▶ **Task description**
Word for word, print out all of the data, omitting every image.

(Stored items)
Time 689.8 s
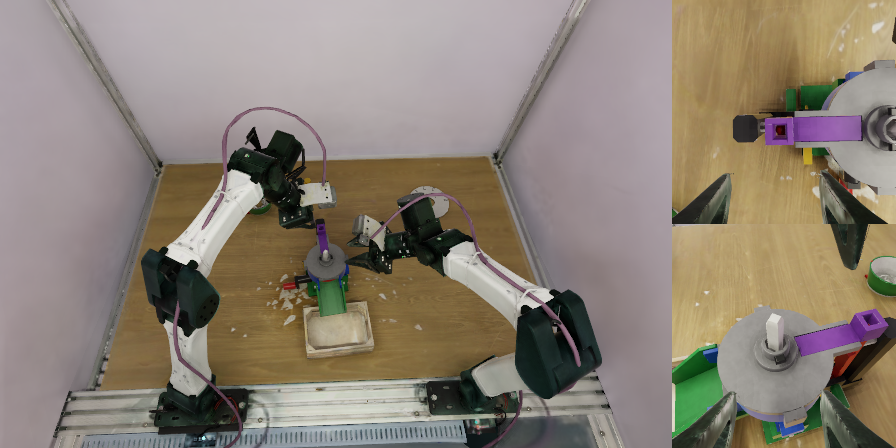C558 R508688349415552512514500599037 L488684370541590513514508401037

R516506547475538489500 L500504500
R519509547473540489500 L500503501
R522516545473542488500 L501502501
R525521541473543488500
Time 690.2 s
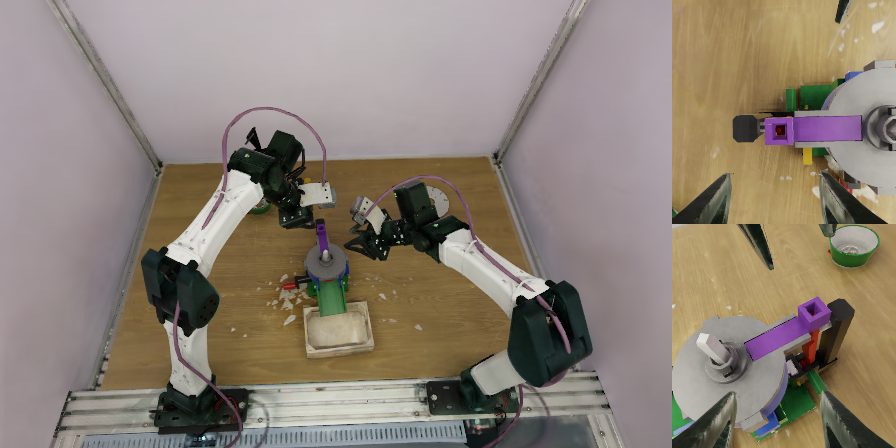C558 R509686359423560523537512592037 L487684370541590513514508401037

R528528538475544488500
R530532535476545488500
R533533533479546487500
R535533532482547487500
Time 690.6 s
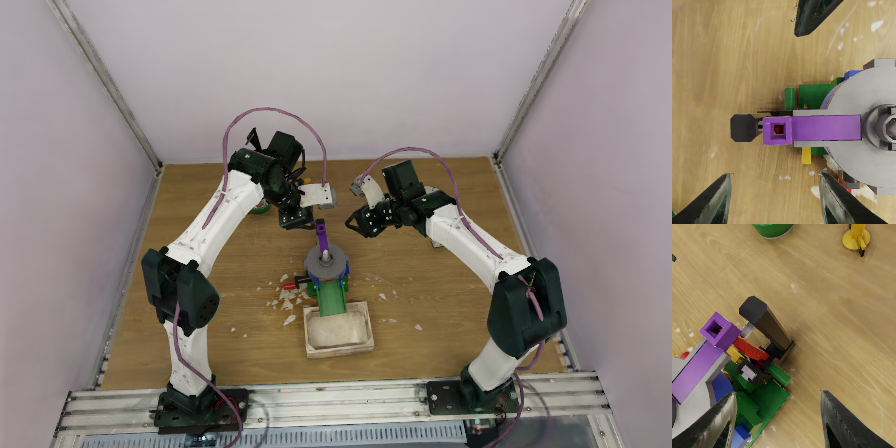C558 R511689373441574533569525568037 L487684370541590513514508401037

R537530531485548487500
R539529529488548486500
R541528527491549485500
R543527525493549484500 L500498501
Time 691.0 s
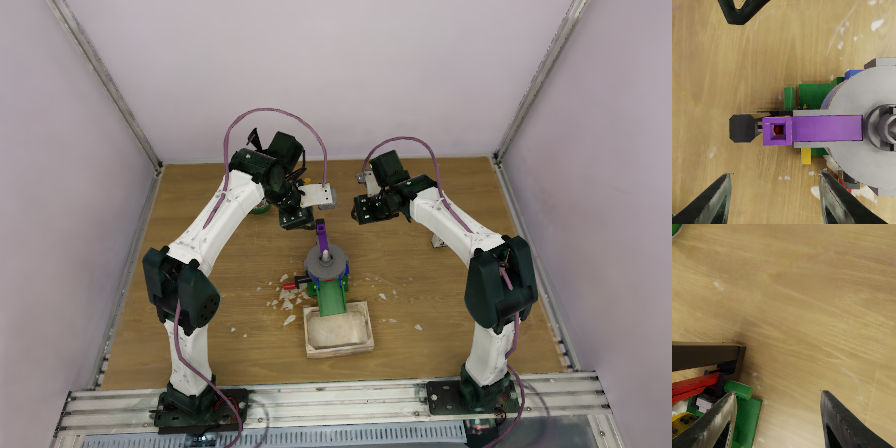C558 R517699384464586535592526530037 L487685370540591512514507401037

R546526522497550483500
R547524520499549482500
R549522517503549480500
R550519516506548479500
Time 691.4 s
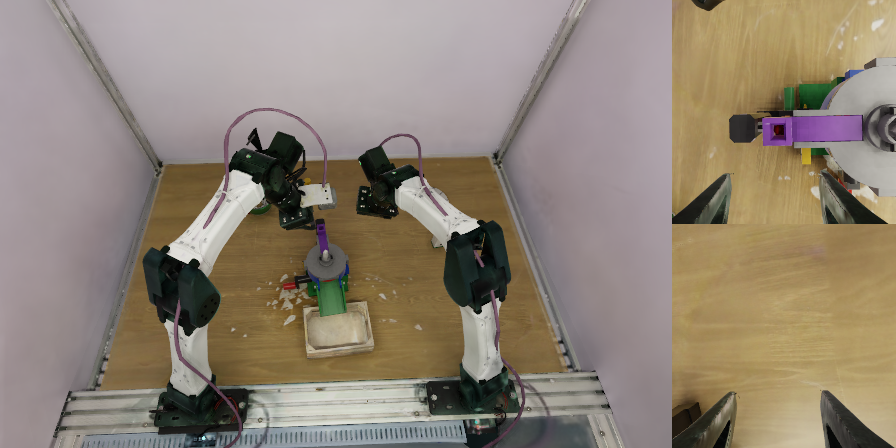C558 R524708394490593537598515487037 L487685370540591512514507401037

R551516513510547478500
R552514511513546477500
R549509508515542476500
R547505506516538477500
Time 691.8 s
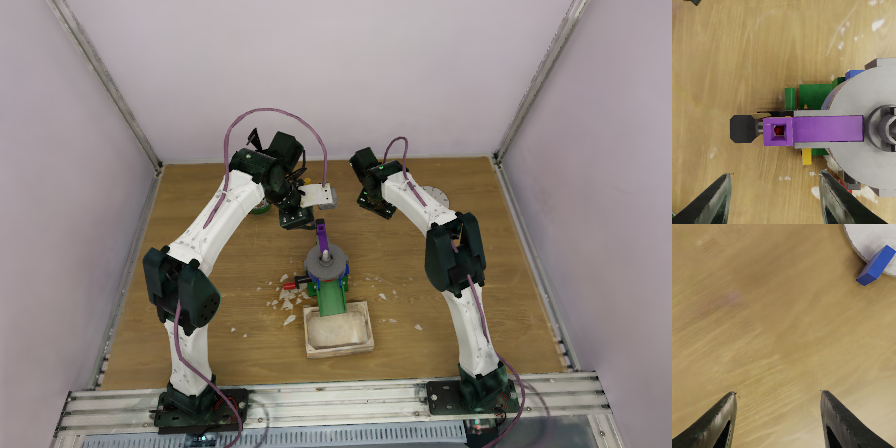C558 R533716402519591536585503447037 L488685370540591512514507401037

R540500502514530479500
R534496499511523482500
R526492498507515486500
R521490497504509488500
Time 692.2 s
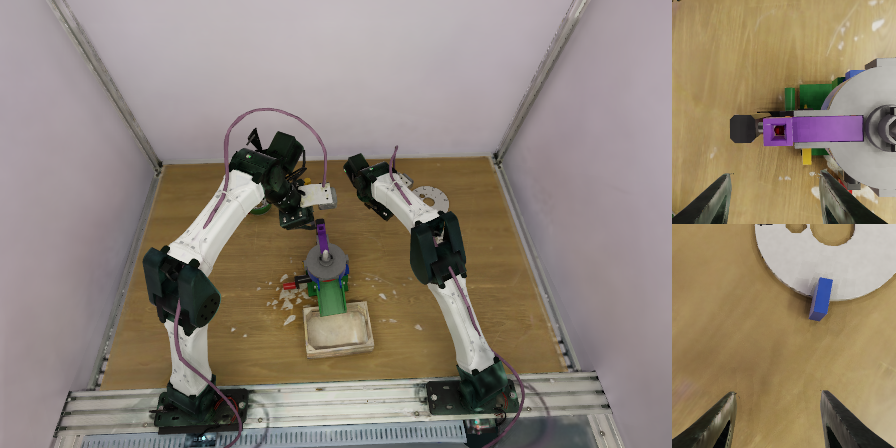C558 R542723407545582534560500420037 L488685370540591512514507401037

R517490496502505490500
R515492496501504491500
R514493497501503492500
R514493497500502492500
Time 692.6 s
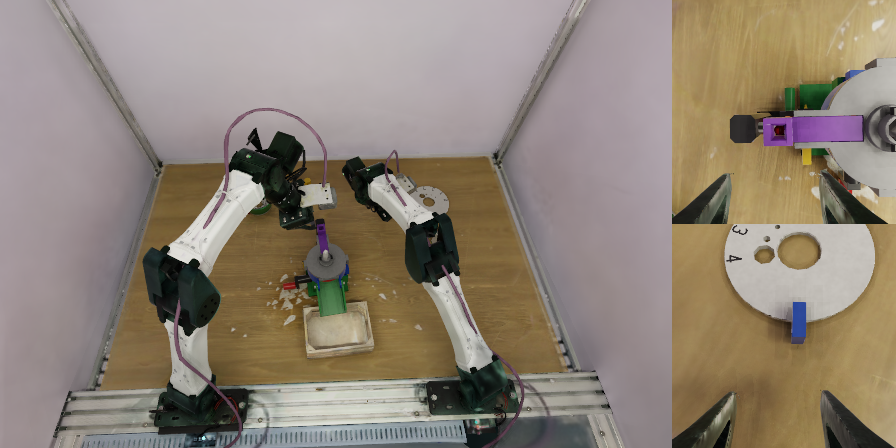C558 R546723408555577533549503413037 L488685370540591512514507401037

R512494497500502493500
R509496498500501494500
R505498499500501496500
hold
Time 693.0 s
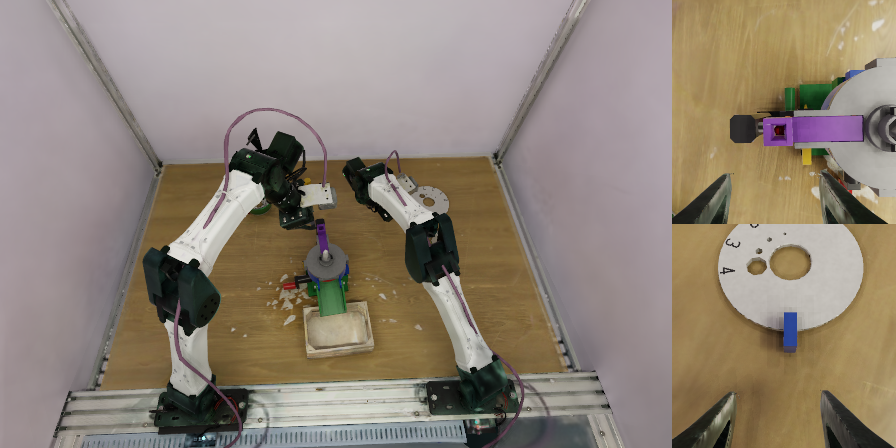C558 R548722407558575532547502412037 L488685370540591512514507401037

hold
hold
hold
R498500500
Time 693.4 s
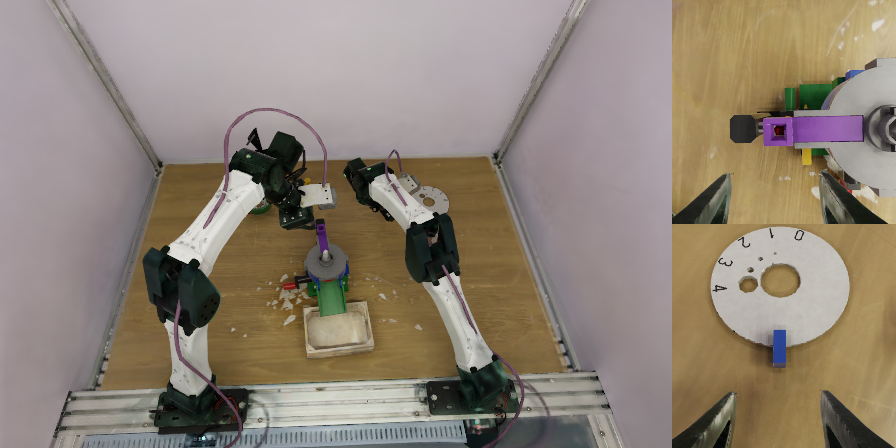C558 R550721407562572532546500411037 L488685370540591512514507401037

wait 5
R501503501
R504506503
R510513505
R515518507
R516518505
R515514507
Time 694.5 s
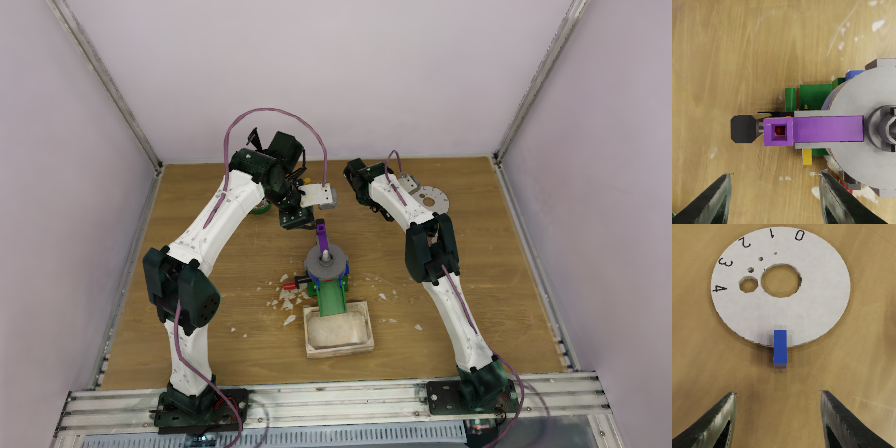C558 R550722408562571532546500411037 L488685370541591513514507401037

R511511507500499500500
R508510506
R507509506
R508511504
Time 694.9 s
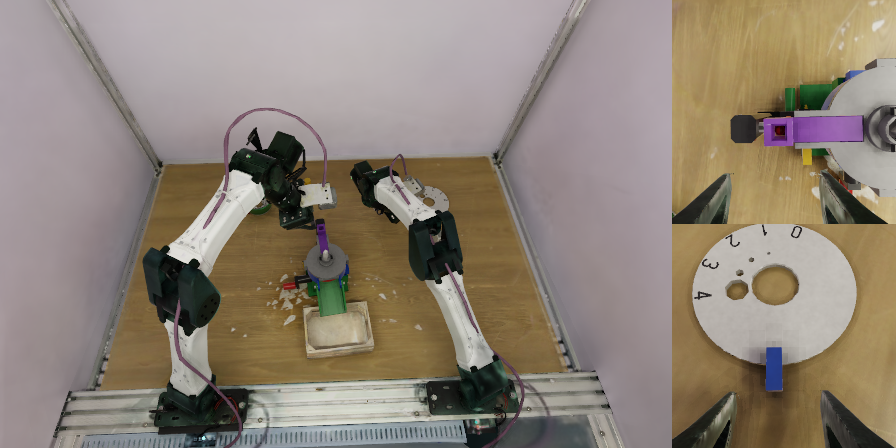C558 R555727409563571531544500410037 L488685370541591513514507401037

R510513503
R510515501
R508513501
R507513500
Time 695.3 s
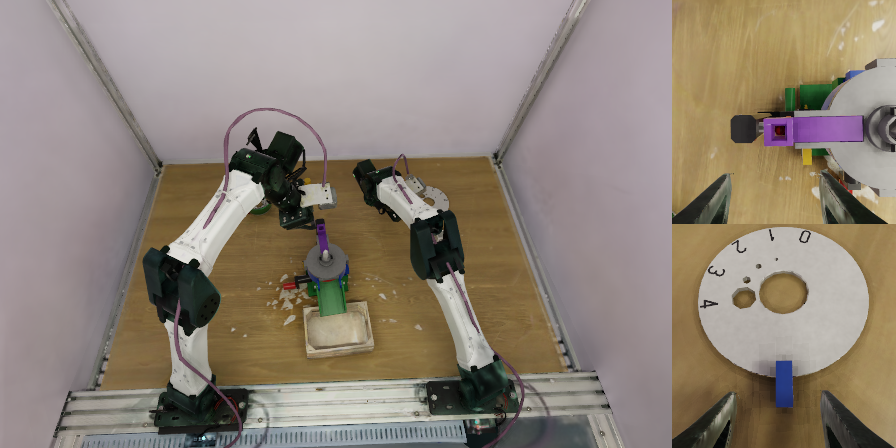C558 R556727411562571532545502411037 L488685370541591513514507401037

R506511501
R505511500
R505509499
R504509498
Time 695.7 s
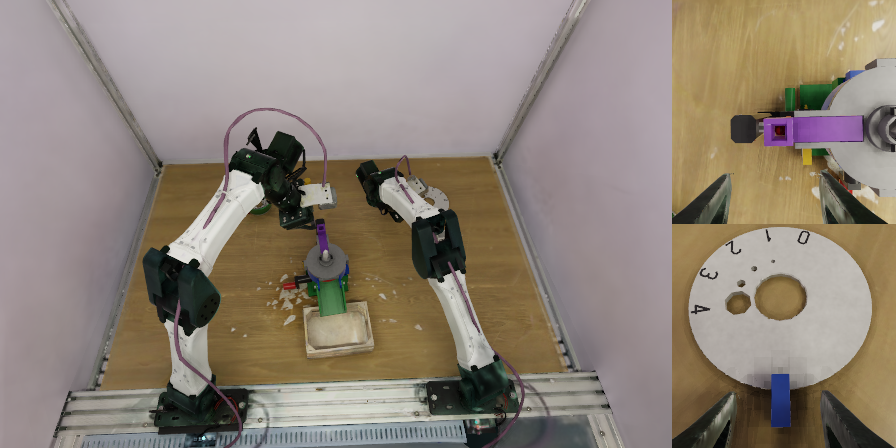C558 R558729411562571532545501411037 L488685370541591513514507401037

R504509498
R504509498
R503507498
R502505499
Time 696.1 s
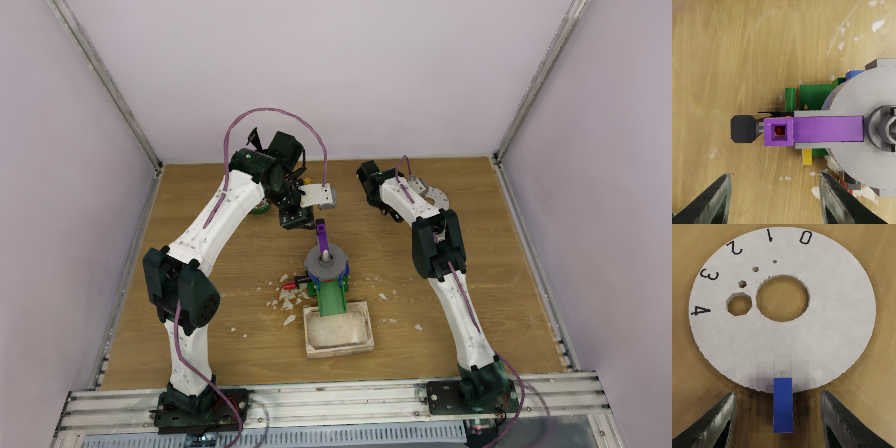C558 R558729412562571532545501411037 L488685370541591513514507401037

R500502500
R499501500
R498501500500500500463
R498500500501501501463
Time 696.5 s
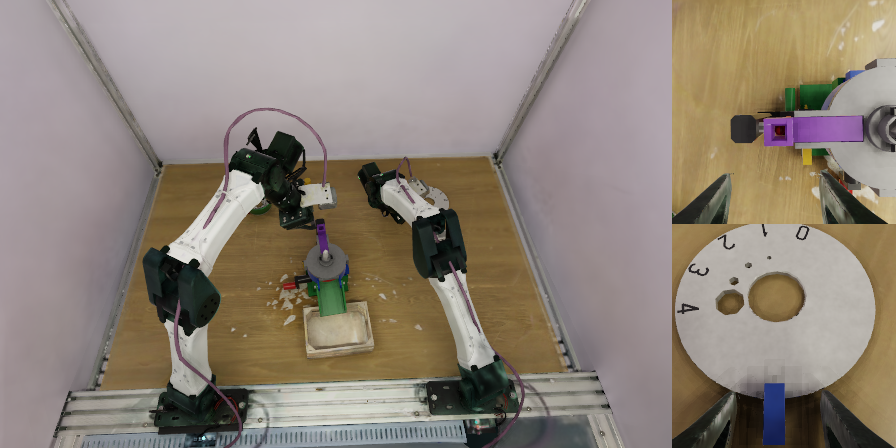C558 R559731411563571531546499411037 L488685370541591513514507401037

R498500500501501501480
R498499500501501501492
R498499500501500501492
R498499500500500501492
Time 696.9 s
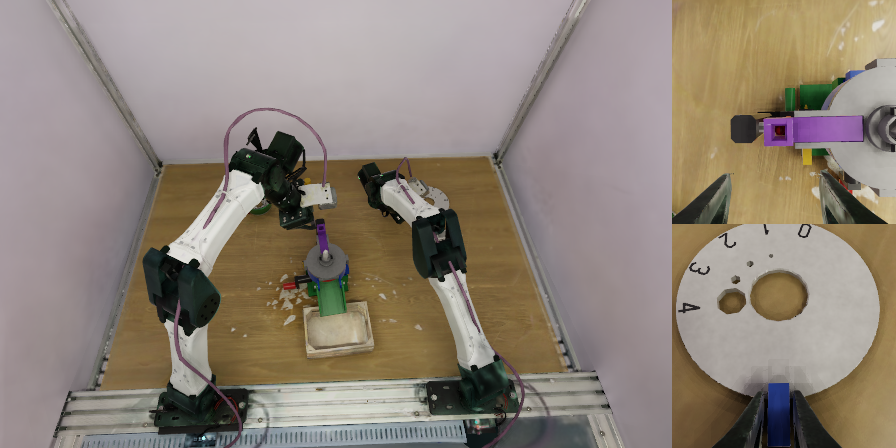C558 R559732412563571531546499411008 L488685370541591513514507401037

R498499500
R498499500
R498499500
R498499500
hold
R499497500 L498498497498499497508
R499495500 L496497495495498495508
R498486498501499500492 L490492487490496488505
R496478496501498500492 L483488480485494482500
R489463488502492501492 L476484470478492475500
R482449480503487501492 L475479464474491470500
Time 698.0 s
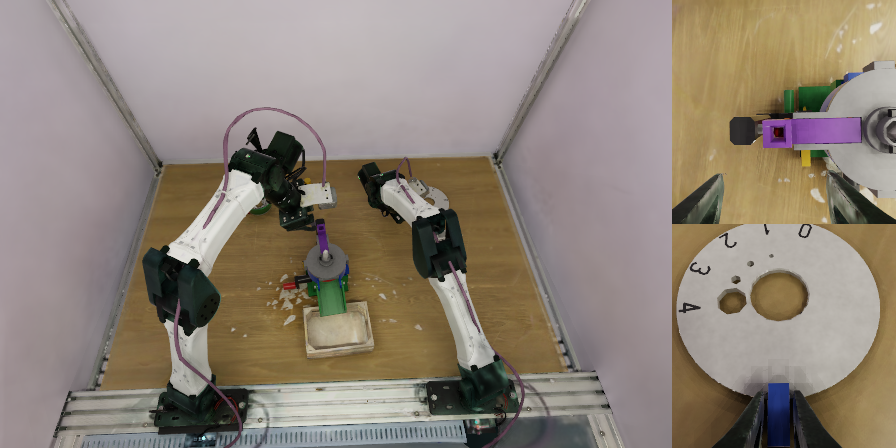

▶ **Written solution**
Time 689.8 s
C558 R508688349415552512514500599037 L488684370541590513514508401037

R516506547475538489500 L500504500
R519509547473540489500 L500503501
R522516545473542488500 L501502501
R525521541473543488500
Time 690.2 s
C558 R509686359423560523537512592037 L487684370541590513514508401037

R528528538475544488500
R530532535476545488500
R533533533479546487500
R535533532482547487500
Time 690.6 s
C558 R511689373441574533569525568037 L487684370541590513514508401037

R537530531485548487500
R539529529488548486500
R541528527491549485500
R543527525493549484500 L500498501
Time 691.0 s
C558 R517699384464586535592526530037 L487685370540591512514507401037

R546526522497550483500
R547524520499549482500
R549522517503549480500
R550519516506548479500
Time 691.4 s
C558 R524708394490593537598515487037 L487685370540591512514507401037

R551516513510547478500
R552514511513546477500
R549509508515542476500
R547505506516538477500
Time 691.8 s
C558 R533716402519591536585503447037 L488685370540591512514507401037

R540500502514530479500
R534496499511523482500
R526492498507515486500
R521490497504509488500
Time 692.2 s
C558 R542723407545582534560500420037 L488685370540591512514507401037

R517490496502505490500
R515492496501504491500
R514493497501503492500
R514493497500502492500
Time 692.6 s
C558 R546723408555577533549503413037 L488685370540591512514507401037

R512494497500502493500
R509496498500501494500
R505498499500501496500
hold
Time 693.0 s
C558 R548722407558575532547502412037 L488685370540591512514507401037

hold
hold
hold
R498500500
Time 693.4 s
C558 R550721407562572532546500411037 L488685370540591512514507401037

wait 5
R501503501
R504506503
R510513505
R515518507
R516518505
R515514507
Time 694.5 s
C558 R550722408562571532546500411037 L488685370541591513514507401037

R511511507500499500500
R508510506
R507509506
R508511504
Time 694.9 s
C558 R555727409563571531544500410037 L488685370541591513514507401037

R510513503
R510515501
R508513501
R507513500
Time 695.3 s
C558 R556727411562571532545502411037 L488685370541591513514507401037

R506511501
R505511500
R505509499
R504509498
Time 695.7 s
C558 R558729411562571532545501411037 L488685370541591513514507401037

R504509498
R504509498
R503507498
R502505499
Time 696.1 s
C558 R558729412562571532545501411037 L488685370541591513514507401037

R500502500
R499501500
R498501500500500500463
R498500500501501501463
Time 696.5 s
C558 R559731411563571531546499411037 L488685370541591513514507401037

R498500500501501501480
R498499500501501501492
R498499500501500501492
R498499500500500501492
Time 696.9 s
C558 R559732412563571531546499411008 L488685370541591513514507401037

R498499500
R498499500
R498499500
R498499500
hold
R499497500 L498498497498499497508
R499495500 L496497495495498495508
R498486498501499500492 L490492487490496488505
R496478496501498500492 L483488480485494482500
R489463488502492501492 L476484470478492475500
R482449480503487501492 L475479464474491470500
Time 698.0 s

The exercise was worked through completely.